Harianjogja.com, JAKARTA – Kementerian Perhubungan mengaku telah mendapatkan sejumlah laporan penindakan terhadap pelanggar larangan mudik, meski aturan tersebut baru hari pertama diberlakukan.

Staf Khusus Menteri Perhubungan / Jurubicara Kementerian Perhubungan Adita Irawati mengungkapkan, bahwa ia mendapat banyak laporan penindakan yang dilakukan petugas di lapangan, baik yang berjaga di penyekatan jalan raya, jalan tol, dan jalan tikus.

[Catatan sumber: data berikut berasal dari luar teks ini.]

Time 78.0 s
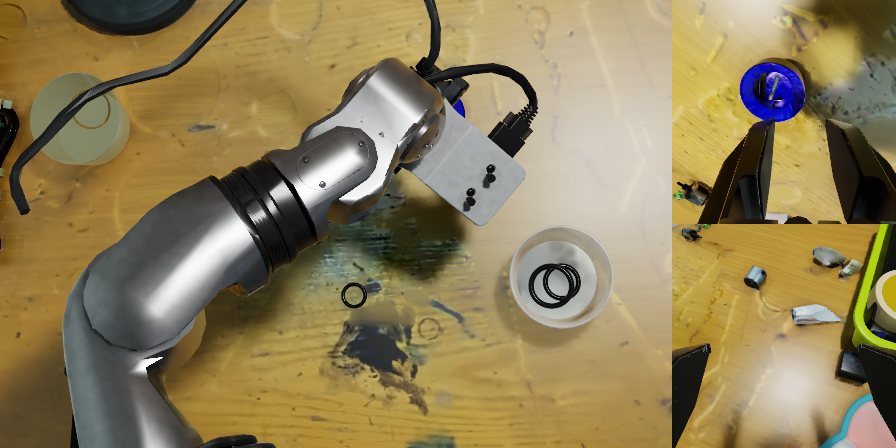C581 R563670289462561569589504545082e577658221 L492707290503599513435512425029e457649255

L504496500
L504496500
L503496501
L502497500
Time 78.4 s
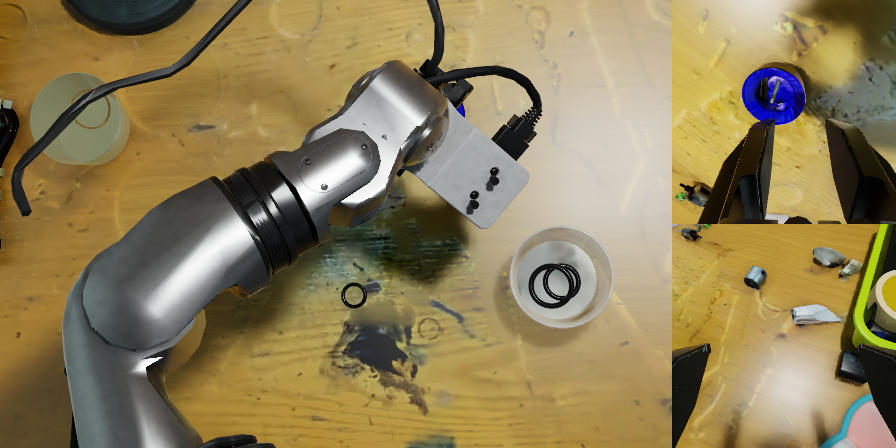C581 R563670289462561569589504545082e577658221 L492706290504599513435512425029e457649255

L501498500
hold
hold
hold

“Artinya banyak masyarakat yang tetap ingin mudik, yang penting ketika perjalanan sudah dilakukan, kalau memang yang bersangkutan boleh melakukan perjalanan, pastikan protokol kesehatannya disiplin, dan petugas operator transpotasi harus mengingatkan pelaku perjalanan untuk tidak lupa protokol kesehatan,” kata Adita dalam dialog BNPB, Kamis (6/5/2021).

Adita menjelaskan, penindakan yang dilakukan tergantung moda transportasi. Untuk berangkat dari simpul keberangkatan seperti terminal, stasiun, dan bandara, pemeriksaannya lebih mudah, karena satu pintu keberangkatan.

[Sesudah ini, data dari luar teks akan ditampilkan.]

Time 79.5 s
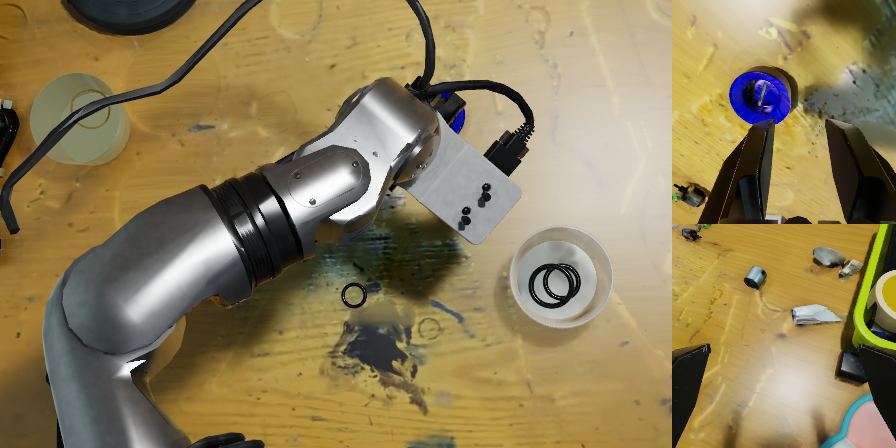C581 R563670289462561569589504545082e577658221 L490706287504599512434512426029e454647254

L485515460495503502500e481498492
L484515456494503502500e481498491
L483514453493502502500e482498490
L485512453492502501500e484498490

“Mereka akan memeriksa kalau memang mereka pelaku perjalanan masih bisa melakukan perjalanan. Yang jadi challenge adalah transportasi darat,” katanya.

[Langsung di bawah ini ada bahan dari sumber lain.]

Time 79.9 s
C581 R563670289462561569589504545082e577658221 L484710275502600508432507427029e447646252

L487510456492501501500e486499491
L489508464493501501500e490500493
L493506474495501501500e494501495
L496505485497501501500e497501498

Pasalnya, di perjalanan darat, selain kendaraan bus diberi tanda stiker untuk yang bisa memberi pelayanan, masih ada kendaraan lain,seperti mobil pribadi, travel, kendaraan logistik.

Baca juga: Sultan Izinkan Warga DIY Mudik Lokal

“Yang jadi tantangan tersendiri, kita akan sulit mengidentifikasi apakah penumpangnya benar boleh bepergian atau memang mau mudik,” imbuhnya.

Penindakan yang dilakukan kalau ada penumpang tidak memenuhi sayarat, antara lain: akan diputar balik, untuk travel gelap akan ditindak dengan menahan mobil dan pengemudinya.

“Kalau begini, penumpangnya akan rugi, mereka bisa terkatung-katung dan kalau lolos pasti tidak ada jaminan asuransi, belum lagi harganya lebih mahal. Jadi, jangan terbujuk travel gelap, karena dampaknya akan berat, apalagi kalau tertangkap dan ditahan,” kata Adita.

Kemudian, untuk operator yang melanggar, meskipun resmi ketika melanggar ada sanksinya, seperti sanksi administrasi atau cabut izin operasi.

“Para operator kami ingatkan mari kita dukung peniadaan mudik dan efek yang akan dialami akan merepotkan sendiri. Apalagi, semua sedang sulit, jangan sampai lebi sulit karnea melakukan pelanggaran,” pungkas Adita.